Happy at work in prisons

I’m back from the FutureCamp event with the Danish Prison Service and I am exhausted. After 48 gruelling but fun hours, the director of the service could take home an catalogue of a dozen ideas which had been fleshed out and about 50 more that were still hanging in the air.

The theme was to make the prison service a great place to work. Currently, this is how they see themselves:

  1. People don’t stay long in their jobs
  2. People feeling overworked and stressed
  3. Absenteeism is high
  4. There is little trust and communication between managers and employees
  5. Prison wardens don’t talk to case workers, case workers don’t talk to IT people and nobody talks to the central administration

Which doesn’t really seem too different from many other workplaces. Of course, working with prisoners does give this workplace some unique challenges, but it also give employees an incentive to stick together and support each other.

The camp had 40 participants from the prison service, from many different departments and from all levels of the hierarchy. I was called in as an outside expert to participate in the process. Participants were divided into six groups, each of which focused on a specific topic, eg. leadership, relations with inmates, relations with colleagues. I was placed in the group that worked on IT in the prison service, probably because of my background in IT.

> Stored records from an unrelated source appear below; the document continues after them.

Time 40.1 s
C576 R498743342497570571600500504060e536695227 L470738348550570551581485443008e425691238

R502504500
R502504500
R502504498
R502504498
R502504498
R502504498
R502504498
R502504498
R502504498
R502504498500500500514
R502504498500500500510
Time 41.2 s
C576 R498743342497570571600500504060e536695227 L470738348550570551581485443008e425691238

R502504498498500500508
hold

The process itself was quite impressive with illustrators, facilitators, a camera man to film everything and produce movies on the fly and various suprises along the way.

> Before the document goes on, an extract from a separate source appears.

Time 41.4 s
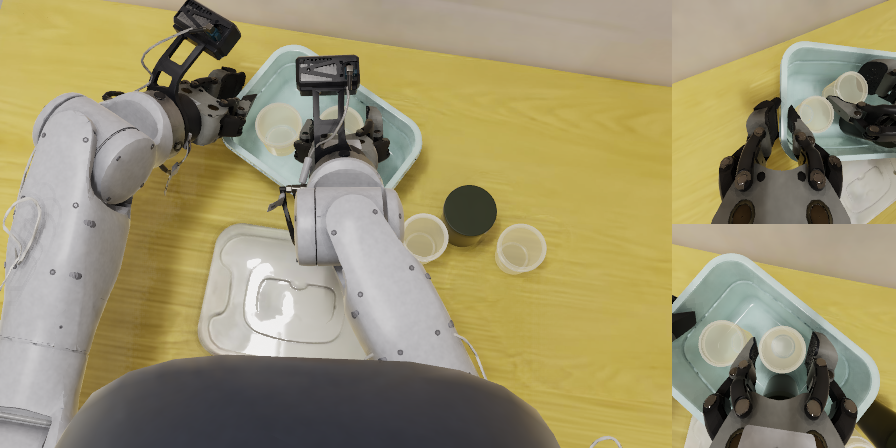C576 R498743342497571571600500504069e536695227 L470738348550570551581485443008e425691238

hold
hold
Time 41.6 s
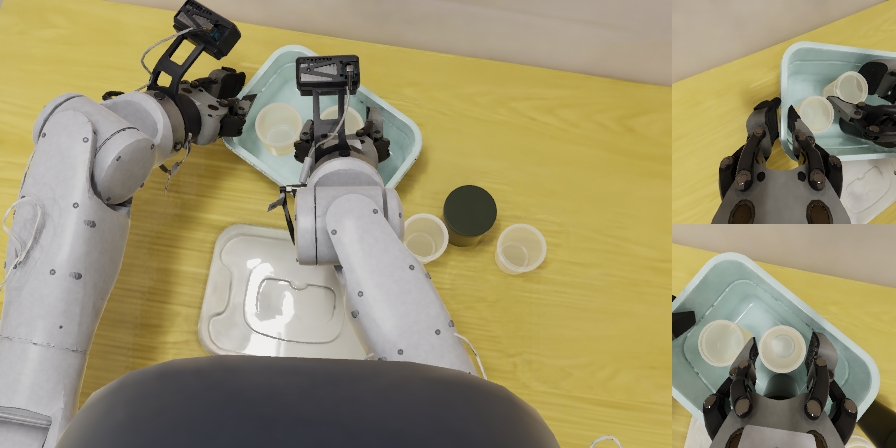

And what happened was the same things that always happens when you put people together in an inspiring process around an important topic: People got creative. And they got to talking. And they got fired up. I love it when that happens and it’s great to be a part of.

My favorite part of the whole event happened on the morning of the second day, where they brought in a gospel singer and his keyboard to get everybody up and singing. Now, I’m not much of a singer, but suddenly I found myself hollering with the best of them :o) That was great fun and energized the whole room.

So what am I taking away from this event:

  1. Give people a chance to talk and magical stuff happens
  2. People ARE creative, anybody saying differently is lying
  3. A lot of ideas can be created and worked on in 48 hours

I’m also left with a lingering suspicion, that making the event such a huge production makes it more difficult to take home the spirit and the lessons of the event. If it had been more like real work-life, the results would be more easily transferable – which is what we’re really after. *cough* Open Space Technology *cough*.